Investigation of the effect of various corrugated pipe configurations on thermo-hydraulic flow and enhancement of heat transfer performance with the development of different correlations

In this investigation, determinations of thermo-hydraulic flow behaviour, heat transfer enhancement, and overall thermal performance of fluid passing within a corrugated pipe with constant heat flux were carried out using numerical simulation techniques. The numerical calculations were performed with applied computational fluid dynamics methods, and the flow patterns, pressure drops, heat transfer coefficients, friction factors, Nusselt numbers, ratios of the Nusselt number, and the friction factor for corrugated pipe with respect to smooth pipe and thermal performance factors are predicted under different corrugated pipe geometry configurations and ranges of Reynolds Numbers.
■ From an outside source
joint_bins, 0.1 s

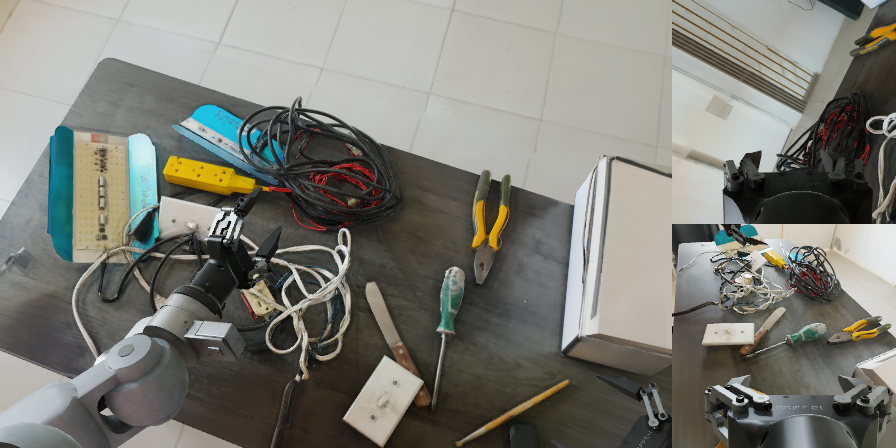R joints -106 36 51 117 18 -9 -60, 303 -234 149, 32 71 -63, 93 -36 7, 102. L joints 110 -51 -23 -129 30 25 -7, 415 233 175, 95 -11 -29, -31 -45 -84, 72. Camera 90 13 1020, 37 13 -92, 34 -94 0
Three different important geometric parameters for corrugated pipe were changed throughout the numerical calculations, including corrugated ring diameters (of 1, 2 and 3 mm), corrugated ring angles (of 120?degrees, 240 degrees, and 360 degrees) and distance between the corrugated rings (of 5, 10 and 15 mm). The numerical outcomes observations indicate that as the corrugated configurations increased, the pressure drop was considerably greater. The Nusselt number (Nu) values for all CRD configurations were higher than for the smooth pipe by about 32.2, 40.5, and 45.6%, respectively, for a Re of 12021.9. The Nu values for the CRA value parameters were 17.5, 29.3, and 49.6% higher, respectively than for the smooth pipe. For the DBCR configuration, the Nu were about 49.5, 45.7, 40.9% higher, respectively. Moreover, the outcomes reveal that the best range for PEF is about 1.2-1.6. Various correlations equations for the friction factor (f), Nu, and PEF were developed using Minitab and response surface methodology (RSM) and regression analysis. The average errors of these correlation equations were about 13%, 9.75%, and 13.33%, respectively.